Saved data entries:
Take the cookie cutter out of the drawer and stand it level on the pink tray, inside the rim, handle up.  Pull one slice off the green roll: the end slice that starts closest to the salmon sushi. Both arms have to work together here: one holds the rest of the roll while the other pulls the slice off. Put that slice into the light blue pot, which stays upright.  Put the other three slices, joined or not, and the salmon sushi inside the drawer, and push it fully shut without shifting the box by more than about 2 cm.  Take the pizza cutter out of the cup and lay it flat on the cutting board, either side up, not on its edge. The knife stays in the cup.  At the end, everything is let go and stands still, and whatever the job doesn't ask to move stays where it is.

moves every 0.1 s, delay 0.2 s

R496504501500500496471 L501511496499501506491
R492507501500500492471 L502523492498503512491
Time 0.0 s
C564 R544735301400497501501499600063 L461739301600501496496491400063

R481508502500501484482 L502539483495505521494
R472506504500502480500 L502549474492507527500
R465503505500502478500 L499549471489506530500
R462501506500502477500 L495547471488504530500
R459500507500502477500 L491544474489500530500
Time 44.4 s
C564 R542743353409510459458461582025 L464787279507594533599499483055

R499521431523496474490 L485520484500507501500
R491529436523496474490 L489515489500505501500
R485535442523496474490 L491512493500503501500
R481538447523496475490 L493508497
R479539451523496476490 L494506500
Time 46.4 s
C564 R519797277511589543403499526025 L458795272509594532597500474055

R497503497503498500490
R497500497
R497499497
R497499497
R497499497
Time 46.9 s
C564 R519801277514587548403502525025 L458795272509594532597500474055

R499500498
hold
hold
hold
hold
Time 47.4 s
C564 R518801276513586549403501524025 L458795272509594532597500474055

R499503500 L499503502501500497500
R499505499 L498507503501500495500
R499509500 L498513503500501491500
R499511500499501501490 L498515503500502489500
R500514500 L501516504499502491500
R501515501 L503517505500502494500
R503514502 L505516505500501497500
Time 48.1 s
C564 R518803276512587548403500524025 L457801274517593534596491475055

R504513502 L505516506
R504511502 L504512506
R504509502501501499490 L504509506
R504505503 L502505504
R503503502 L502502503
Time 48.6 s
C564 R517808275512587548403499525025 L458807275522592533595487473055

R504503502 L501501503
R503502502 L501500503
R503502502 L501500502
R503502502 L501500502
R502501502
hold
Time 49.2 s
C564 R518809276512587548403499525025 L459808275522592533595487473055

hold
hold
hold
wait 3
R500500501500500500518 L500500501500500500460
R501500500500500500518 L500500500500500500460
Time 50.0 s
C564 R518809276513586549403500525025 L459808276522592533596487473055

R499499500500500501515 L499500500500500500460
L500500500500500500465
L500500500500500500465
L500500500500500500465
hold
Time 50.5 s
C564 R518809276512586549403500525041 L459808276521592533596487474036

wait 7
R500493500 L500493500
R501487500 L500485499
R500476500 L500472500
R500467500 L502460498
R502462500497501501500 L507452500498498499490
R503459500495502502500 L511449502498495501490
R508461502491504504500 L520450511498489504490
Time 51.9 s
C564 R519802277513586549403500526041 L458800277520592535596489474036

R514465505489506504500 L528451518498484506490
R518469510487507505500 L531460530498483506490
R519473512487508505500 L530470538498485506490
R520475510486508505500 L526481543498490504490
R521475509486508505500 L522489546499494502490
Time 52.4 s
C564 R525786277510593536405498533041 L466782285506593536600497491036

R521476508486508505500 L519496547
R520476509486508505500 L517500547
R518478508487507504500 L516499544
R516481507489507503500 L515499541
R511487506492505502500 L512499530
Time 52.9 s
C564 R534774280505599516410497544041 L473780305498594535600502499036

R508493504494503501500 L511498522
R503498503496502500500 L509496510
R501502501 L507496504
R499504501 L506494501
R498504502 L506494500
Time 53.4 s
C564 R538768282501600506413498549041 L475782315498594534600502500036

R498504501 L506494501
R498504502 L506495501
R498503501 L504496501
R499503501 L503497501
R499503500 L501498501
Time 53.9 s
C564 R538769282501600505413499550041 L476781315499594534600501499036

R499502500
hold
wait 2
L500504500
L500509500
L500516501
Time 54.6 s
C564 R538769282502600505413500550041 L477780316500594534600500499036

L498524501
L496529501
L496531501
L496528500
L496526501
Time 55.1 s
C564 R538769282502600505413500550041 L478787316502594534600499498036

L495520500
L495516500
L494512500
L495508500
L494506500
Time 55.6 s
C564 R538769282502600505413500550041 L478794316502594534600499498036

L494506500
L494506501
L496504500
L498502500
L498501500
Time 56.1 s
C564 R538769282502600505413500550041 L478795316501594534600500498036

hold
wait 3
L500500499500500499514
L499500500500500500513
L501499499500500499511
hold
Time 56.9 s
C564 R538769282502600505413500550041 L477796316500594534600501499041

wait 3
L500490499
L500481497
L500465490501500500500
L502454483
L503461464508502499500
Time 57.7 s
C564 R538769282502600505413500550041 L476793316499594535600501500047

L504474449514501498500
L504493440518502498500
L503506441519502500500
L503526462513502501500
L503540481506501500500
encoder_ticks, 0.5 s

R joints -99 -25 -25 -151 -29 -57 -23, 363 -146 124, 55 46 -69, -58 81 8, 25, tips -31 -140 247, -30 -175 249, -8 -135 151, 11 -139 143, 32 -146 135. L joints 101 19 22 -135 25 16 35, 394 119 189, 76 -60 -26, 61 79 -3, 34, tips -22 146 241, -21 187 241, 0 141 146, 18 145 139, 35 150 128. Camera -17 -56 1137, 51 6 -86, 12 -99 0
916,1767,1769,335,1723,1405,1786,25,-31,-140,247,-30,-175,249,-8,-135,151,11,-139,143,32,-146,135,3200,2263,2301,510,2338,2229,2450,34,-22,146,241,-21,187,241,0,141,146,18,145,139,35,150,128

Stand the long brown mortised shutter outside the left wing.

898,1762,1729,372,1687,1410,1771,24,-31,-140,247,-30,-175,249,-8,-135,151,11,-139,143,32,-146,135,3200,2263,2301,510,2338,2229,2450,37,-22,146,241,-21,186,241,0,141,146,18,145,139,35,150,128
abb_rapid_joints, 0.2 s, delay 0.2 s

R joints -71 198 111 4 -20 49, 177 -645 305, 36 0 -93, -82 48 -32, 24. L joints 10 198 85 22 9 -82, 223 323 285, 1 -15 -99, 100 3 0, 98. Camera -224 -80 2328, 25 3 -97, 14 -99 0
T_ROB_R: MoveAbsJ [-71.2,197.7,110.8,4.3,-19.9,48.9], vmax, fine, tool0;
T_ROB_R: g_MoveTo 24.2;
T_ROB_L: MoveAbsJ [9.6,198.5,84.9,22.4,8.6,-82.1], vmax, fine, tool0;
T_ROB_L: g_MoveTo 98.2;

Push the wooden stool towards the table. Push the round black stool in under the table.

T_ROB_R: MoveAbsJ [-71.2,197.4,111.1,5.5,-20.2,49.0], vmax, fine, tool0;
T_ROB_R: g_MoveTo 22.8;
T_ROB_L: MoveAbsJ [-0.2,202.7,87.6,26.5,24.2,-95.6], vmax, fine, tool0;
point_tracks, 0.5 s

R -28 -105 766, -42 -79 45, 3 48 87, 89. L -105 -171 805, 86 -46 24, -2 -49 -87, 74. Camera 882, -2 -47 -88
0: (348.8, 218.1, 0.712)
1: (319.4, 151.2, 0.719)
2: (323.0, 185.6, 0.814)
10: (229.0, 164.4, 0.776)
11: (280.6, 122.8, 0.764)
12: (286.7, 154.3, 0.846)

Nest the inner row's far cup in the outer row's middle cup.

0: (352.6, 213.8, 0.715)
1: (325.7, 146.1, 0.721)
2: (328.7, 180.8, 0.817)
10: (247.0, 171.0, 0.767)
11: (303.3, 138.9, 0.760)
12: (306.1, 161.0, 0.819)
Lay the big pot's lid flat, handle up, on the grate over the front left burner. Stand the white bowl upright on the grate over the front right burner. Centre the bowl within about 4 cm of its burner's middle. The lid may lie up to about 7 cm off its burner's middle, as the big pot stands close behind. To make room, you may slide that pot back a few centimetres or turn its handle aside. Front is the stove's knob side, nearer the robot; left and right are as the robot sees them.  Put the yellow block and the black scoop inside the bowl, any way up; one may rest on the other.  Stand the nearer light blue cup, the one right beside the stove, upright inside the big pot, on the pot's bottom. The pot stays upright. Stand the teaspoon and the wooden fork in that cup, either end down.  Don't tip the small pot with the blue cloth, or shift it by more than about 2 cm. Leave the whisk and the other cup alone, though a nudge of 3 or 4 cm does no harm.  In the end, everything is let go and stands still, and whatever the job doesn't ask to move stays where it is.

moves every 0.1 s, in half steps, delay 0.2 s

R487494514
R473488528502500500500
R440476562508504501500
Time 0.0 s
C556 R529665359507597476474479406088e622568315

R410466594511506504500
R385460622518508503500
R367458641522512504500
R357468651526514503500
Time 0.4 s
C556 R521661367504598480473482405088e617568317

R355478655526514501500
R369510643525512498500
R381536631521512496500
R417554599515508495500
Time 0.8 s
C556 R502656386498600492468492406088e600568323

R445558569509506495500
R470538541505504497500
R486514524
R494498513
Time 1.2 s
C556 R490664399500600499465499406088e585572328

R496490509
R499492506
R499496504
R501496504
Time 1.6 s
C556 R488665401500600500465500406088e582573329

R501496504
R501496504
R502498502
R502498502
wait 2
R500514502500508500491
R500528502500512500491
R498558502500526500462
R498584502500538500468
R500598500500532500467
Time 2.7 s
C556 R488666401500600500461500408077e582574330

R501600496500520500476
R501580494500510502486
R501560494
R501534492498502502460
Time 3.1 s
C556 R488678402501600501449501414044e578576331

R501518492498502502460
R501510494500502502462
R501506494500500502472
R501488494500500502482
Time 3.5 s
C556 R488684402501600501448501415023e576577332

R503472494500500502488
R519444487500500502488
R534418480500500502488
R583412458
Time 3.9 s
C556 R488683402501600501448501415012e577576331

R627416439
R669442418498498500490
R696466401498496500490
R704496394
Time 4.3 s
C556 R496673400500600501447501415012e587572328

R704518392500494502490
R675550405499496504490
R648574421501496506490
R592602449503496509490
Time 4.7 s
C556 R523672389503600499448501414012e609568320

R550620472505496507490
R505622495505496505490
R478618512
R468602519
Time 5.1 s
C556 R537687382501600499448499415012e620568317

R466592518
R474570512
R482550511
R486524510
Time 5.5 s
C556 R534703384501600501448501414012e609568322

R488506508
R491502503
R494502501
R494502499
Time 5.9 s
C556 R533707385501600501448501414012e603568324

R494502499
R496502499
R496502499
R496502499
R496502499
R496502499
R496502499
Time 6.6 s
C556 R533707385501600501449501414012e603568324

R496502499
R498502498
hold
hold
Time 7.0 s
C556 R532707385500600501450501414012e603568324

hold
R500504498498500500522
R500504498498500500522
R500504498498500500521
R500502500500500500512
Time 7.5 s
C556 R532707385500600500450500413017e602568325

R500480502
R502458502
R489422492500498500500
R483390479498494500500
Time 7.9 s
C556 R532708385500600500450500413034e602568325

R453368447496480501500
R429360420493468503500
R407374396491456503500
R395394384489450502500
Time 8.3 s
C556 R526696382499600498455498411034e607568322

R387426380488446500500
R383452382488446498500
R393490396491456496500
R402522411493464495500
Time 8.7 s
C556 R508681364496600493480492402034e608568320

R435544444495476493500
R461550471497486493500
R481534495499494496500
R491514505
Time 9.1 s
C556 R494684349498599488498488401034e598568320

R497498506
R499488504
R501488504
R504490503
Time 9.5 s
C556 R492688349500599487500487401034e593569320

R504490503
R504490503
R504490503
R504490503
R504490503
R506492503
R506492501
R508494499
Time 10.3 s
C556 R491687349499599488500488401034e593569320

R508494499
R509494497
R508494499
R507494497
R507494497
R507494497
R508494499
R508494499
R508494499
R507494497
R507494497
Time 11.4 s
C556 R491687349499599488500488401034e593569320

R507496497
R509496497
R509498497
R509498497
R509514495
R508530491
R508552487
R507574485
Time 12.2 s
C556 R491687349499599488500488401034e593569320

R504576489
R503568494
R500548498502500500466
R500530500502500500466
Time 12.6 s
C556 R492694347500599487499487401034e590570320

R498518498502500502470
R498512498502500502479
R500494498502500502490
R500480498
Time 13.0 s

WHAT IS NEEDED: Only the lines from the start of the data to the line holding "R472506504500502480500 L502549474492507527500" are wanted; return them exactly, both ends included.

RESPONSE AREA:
Take the cookie cutter out of the drawer and stand it level on the pink tray, inside the rim, handle up.  Pull one slice off the green roll: the end slice that starts closest to the salmon sushi. Both arms have to work together here: one holds the rest of the roll while the other pulls the slice off. Put that slice into the light blue pot, which stays upright.  Put the other three slices, joined or not, and the salmon sushi inside the drawer, and push it fully shut without shifting the box by more than about 2 cm.  Take the pizza cutter out of the cup and lay it flat on the cutting board, either side up, not on its edge. The knife stays in the cup.  At the end, everything is let go and stands still, and whatever the job doesn't ask to move stays where it is.

moves every 0.1 s, delay 0.2 s

R496504501500500496471 L501511496499501506491
R492507501500500492471 L502523492498503512491
Time 0.0 s
C564 R544735301400497501501499600063 L461739301600501496496491400063

R481508502500501484482 L502539483495505521494
R472506504500502480500 L502549474492507527500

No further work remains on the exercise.